普通、ロルフィングのセッションはマンツーマンで手技を中心に行われますが、今日のクラスでは、ロルフィングのコンセプトの一つである筋膜のつながりや働き方に焦点を当てて、グループで学んでいきます。
全身のパーツは筋膜でつながっている
今回は、体をどういうふうに捉えれば、股関節を上手に使っていくことができるか、一見離れた体の部位同士の関連性を見出していきます。
人間の体は重力とバランスをとって立っています。重力との関係の中で骨格や内臓や筋肉が本来あるべき場所に収まっているとき、健康でもっとも高いパフォーマンスを発揮できると考えられています。
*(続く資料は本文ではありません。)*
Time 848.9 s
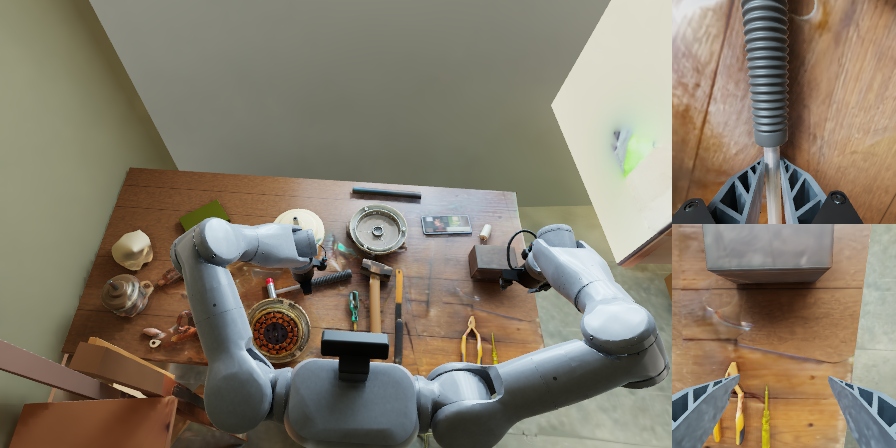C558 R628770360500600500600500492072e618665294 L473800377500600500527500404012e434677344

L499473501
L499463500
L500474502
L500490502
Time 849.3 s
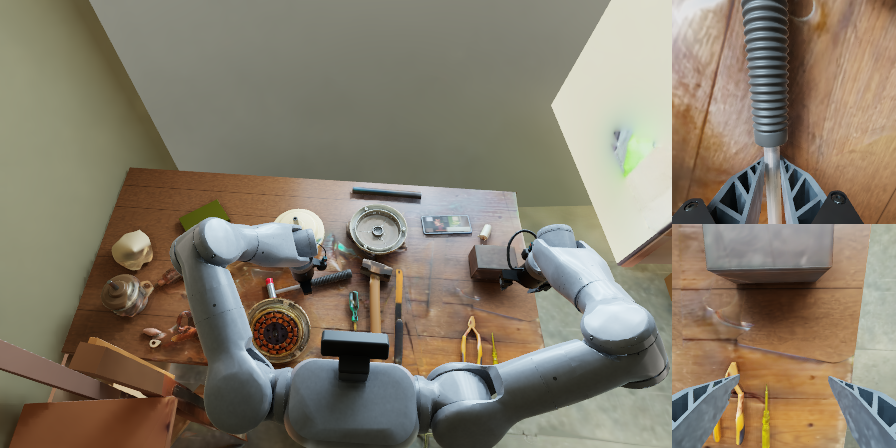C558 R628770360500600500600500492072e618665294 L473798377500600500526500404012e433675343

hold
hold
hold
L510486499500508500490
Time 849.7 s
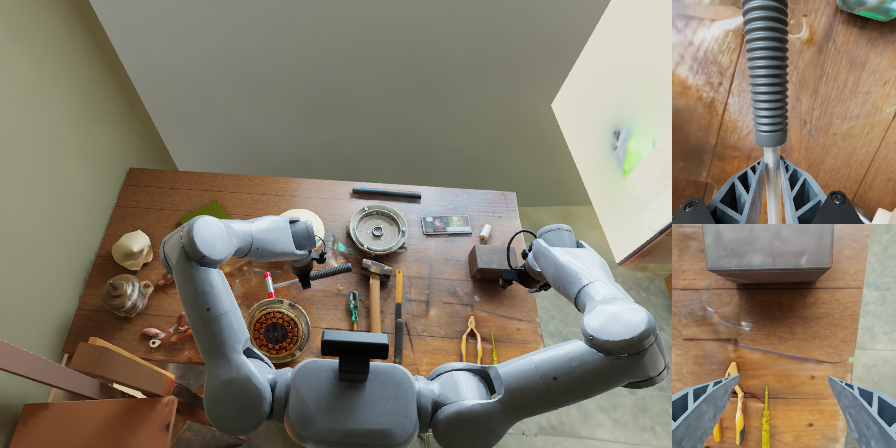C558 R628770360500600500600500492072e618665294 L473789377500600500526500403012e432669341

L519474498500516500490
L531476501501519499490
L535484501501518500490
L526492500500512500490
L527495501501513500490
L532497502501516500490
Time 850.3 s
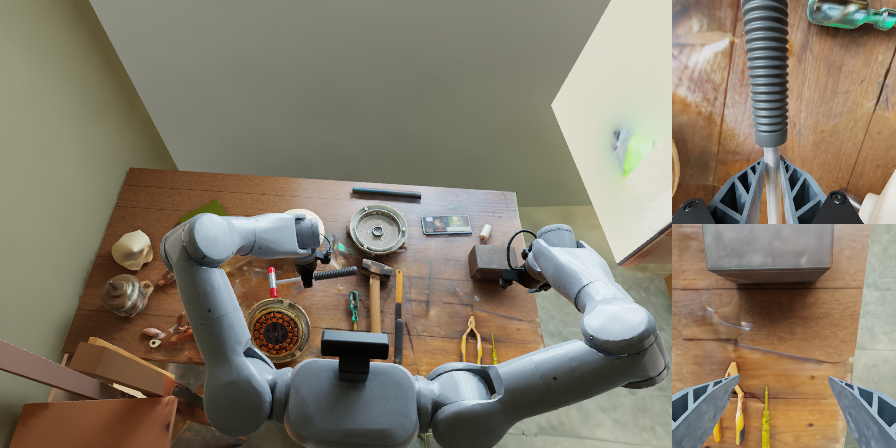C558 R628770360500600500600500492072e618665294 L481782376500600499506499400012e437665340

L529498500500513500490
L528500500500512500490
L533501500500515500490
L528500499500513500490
そのため重力との調和がくずれることで、さまざまな不調やパフォーマンスの低下が生じます。
筋膜というのは、筋肉を包んでいる膜と思われがちですが、ロルフィングでは骨や血管、神経、内臓などを包んでいる膜も含めて考えています。筋膜はパーツがその場所に収まるよう、固定する役目を果たしています。弾力があり、クッション材の役目もあります。パーツ同士が滑りがいい状態が理想的です。そうして、それぞれの骨や筋肉を包みながらお互いにをつなげている部品が筋膜なんです。
つまり筋膜は全身のパーツをつなげて、姿勢や動きのベースを作っているんですね。
だから、ひとつひとつの筋肉をバラバラに鍛えるだけではだめなんです。体というのはつながりを持って機能しているからです。筋膜のつながり方を理解しておくと、お互いに影響を与えあっている場所を把握できます。
本日のテーマである股関節がうまく動いているときは、その前提として、いくつもの筋膜のつながりを介して肩の関節が動いています。逆も同じです。
エクササイズ前のチェック
まず、エクササイズ前の体の状態をチェックしましょう。
脚を曲げずに前屈してみます。どこに制限を感じますか?
歩きます。自分がどう歩いてるかを感じてみます。重心の移動、足裏のつき方など。
次に、床に寝て、ひざを立ててヒップリフトをします。すると、大臀筋を中心にお尻の筋肉にスイッチが入るはずです。しかし実際には、うまく使えていない人が多いですね。
そういう人は、前屈したときに、ひざ裏が痛かったり腰が伸びなかったりします。
どうすれば、大臀筋などのお尻の筋肉のスイッチを効果的に入れられるでしょうか?